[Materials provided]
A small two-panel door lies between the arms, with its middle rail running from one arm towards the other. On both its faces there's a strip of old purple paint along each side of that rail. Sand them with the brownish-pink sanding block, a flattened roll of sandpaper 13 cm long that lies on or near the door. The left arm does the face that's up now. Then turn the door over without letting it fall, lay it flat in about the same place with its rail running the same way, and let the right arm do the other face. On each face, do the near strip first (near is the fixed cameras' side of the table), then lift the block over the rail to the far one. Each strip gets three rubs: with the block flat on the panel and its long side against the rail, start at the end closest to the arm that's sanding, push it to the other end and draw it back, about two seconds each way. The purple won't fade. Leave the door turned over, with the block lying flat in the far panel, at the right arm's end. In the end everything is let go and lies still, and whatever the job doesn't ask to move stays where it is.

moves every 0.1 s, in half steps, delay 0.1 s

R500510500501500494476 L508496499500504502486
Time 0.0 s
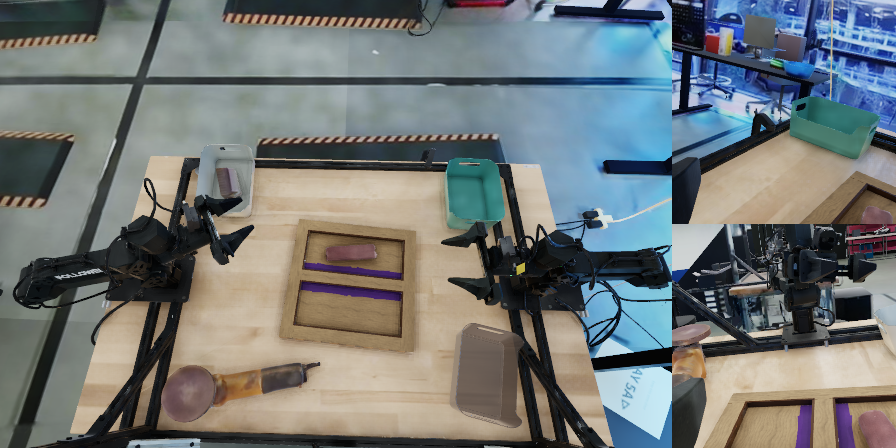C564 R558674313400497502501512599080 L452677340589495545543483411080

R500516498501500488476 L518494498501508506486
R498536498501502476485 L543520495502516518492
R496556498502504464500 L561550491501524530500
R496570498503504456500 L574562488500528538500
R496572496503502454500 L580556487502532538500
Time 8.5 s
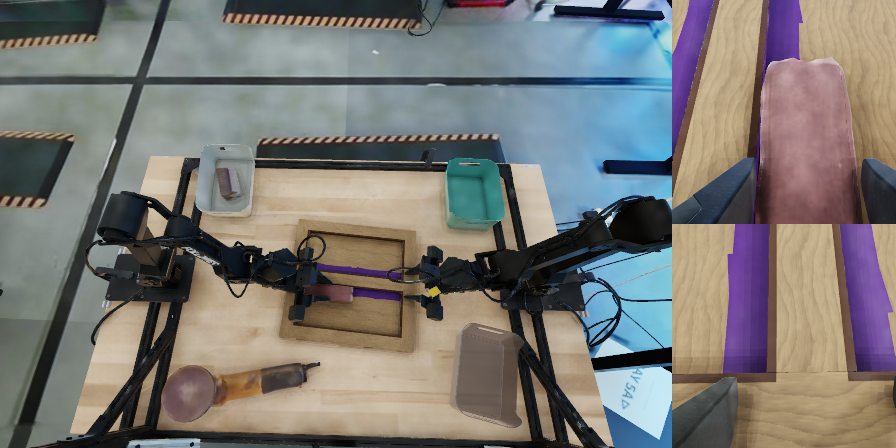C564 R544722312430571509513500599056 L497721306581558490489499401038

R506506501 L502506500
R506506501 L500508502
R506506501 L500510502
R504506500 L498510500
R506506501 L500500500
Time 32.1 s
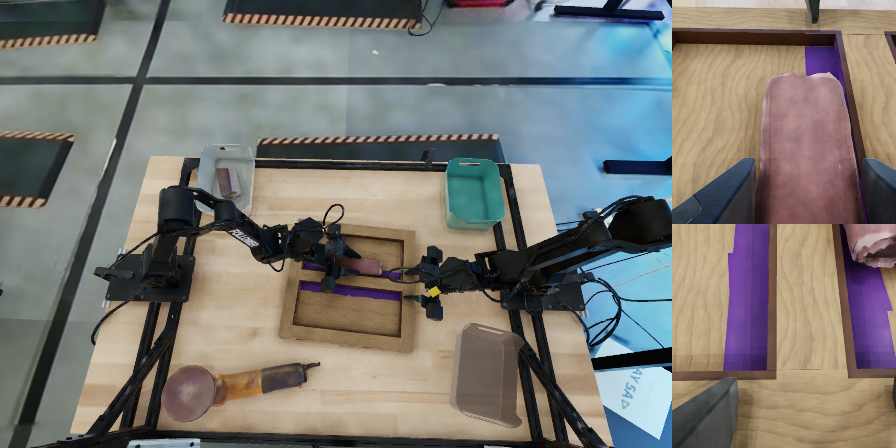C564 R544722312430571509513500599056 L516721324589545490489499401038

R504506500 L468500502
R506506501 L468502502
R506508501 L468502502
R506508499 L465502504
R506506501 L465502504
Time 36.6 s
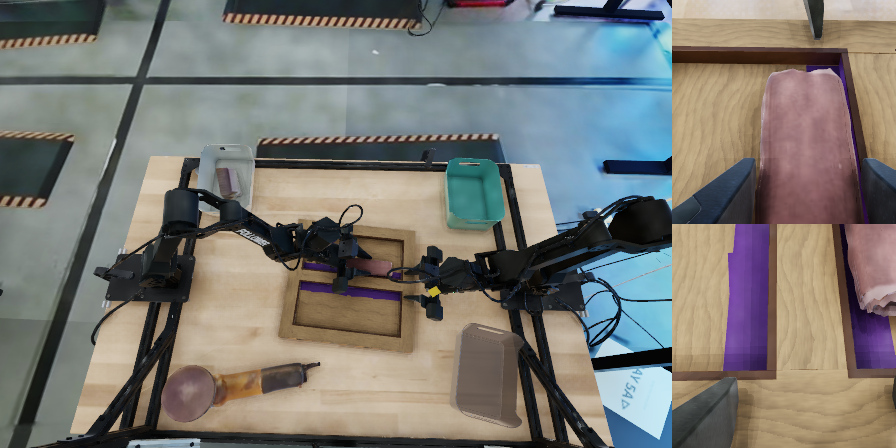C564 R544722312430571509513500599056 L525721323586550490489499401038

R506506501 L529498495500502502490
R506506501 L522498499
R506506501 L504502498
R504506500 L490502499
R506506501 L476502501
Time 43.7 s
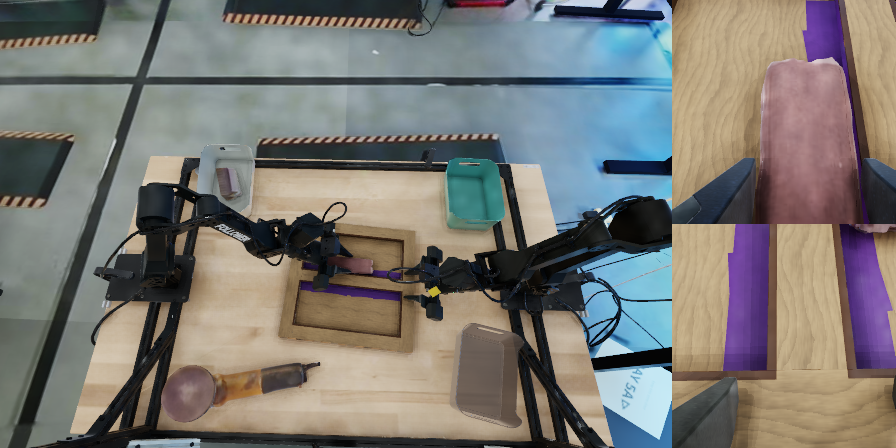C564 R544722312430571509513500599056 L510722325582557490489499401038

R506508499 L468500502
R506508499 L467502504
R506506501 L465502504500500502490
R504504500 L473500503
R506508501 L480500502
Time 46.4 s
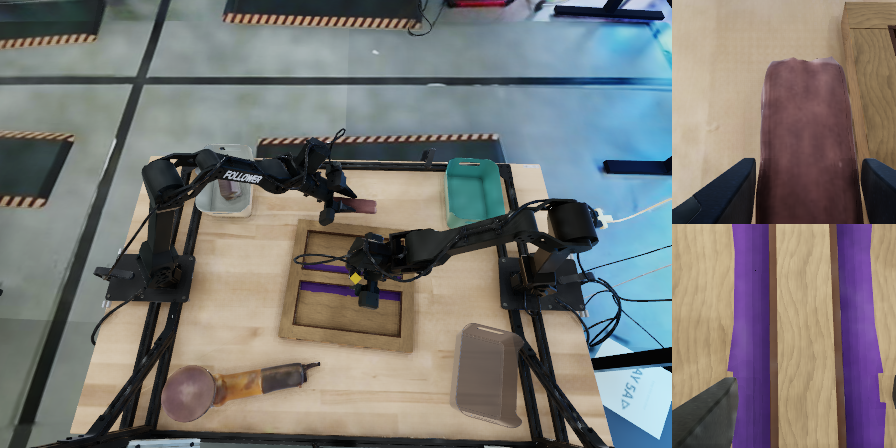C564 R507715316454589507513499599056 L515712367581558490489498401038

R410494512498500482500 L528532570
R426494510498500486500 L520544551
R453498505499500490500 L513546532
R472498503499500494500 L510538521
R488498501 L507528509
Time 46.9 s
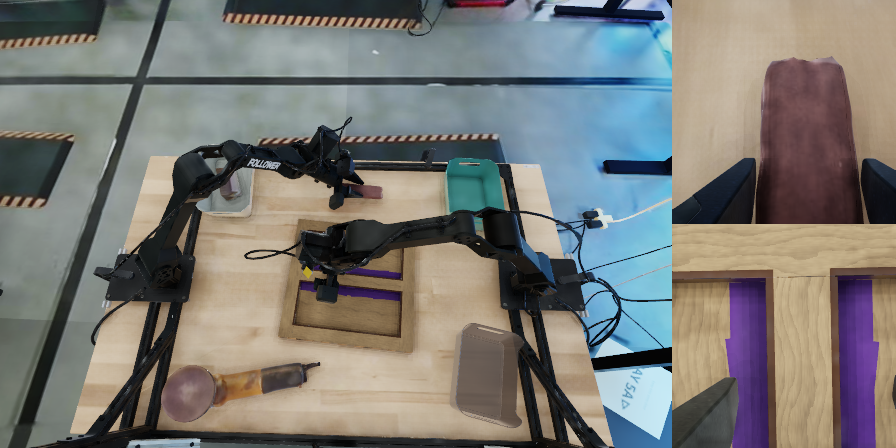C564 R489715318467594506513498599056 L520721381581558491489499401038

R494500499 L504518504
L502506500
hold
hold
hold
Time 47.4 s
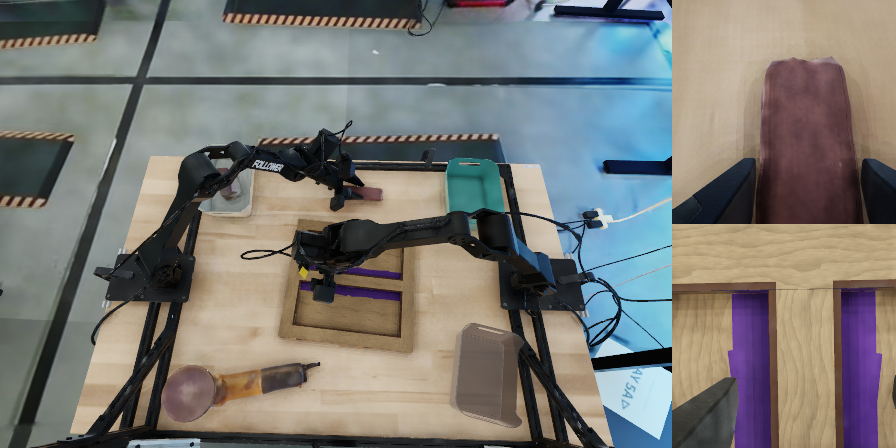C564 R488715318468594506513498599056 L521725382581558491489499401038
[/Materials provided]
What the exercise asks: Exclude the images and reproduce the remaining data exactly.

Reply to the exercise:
A small two-panel door lies between the arms, with its middle rail running from one arm towards the other. On both its faces there's a strip of old purple paint along each side of that rail. Sand them with the brownish-pink sanding block, a flattened roll of sandpaper 13 cm long that lies on or near the door. The left arm does the face that's up now. Then turn the door over without letting it fall, lay it flat in about the same place with its rail running the same way, and let the right arm do the other face. On each face, do the near strip first (near is the fixed cameras' side of the table), then lift the block over the rail to the far one. Each strip gets three rubs: with the block flat on the panel and its long side against the rail, start at the end closest to the arm that's sanding, push it to the other end and draw it back, about two seconds each way. The purple won't fade. Leave the door turned over, with the block lying flat in the far panel, at the right arm's end. In the end everything is let go and lies still, and whatever the job doesn't ask to move stays where it is.

moves every 0.1 s, in half steps, delay 0.1 s

R500510500501500494476 L508496499500504502486
Time 0.0 s
C564 R558674313400497502501512599080 L452677340589495545543483411080

R500516498501500488476 L518494498501508506486
R498536498501502476485 L543520495502516518492
R496556498502504464500 L561550491501524530500
R496570498503504456500 L574562488500528538500
R496572496503502454500 L580556487502532538500
Time 8.5 s
C564 R544722312430571509513500599056 L497721306581558490489499401038

R506506501 L502506500
R506506501 L500508502
R506506501 L500510502
R504506500 L498510500
R506506501 L500500500
Time 32.1 s
C564 R544722312430571509513500599056 L516721324589545490489499401038

R504506500 L468500502
R506506501 L468502502
R506508501 L468502502
R506508499 L465502504
R506506501 L465502504
Time 36.6 s
C564 R544722312430571509513500599056 L525721323586550490489499401038

R506506501 L529498495500502502490
R506506501 L522498499
R506506501 L504502498
R504506500 L490502499
R506506501 L476502501
Time 43.7 s
C564 R544722312430571509513500599056 L510722325582557490489499401038

R506508499 L468500502
R506508499 L467502504
R506506501 L465502504500500502490
R504504500 L473500503
R506508501 L480500502
Time 46.4 s
C564 R507715316454589507513499599056 L515712367581558490489498401038

R410494512498500482500 L528532570
R426494510498500486500 L520544551
R453498505499500490500 L513546532
R472498503499500494500 L510538521
R488498501 L507528509
Time 46.9 s
C564 R489715318467594506513498599056 L520721381581558491489499401038

R494500499 L504518504
L502506500
hold
hold
hold
Time 47.4 s
C564 R488715318468594506513498599056 L521725382581558491489499401038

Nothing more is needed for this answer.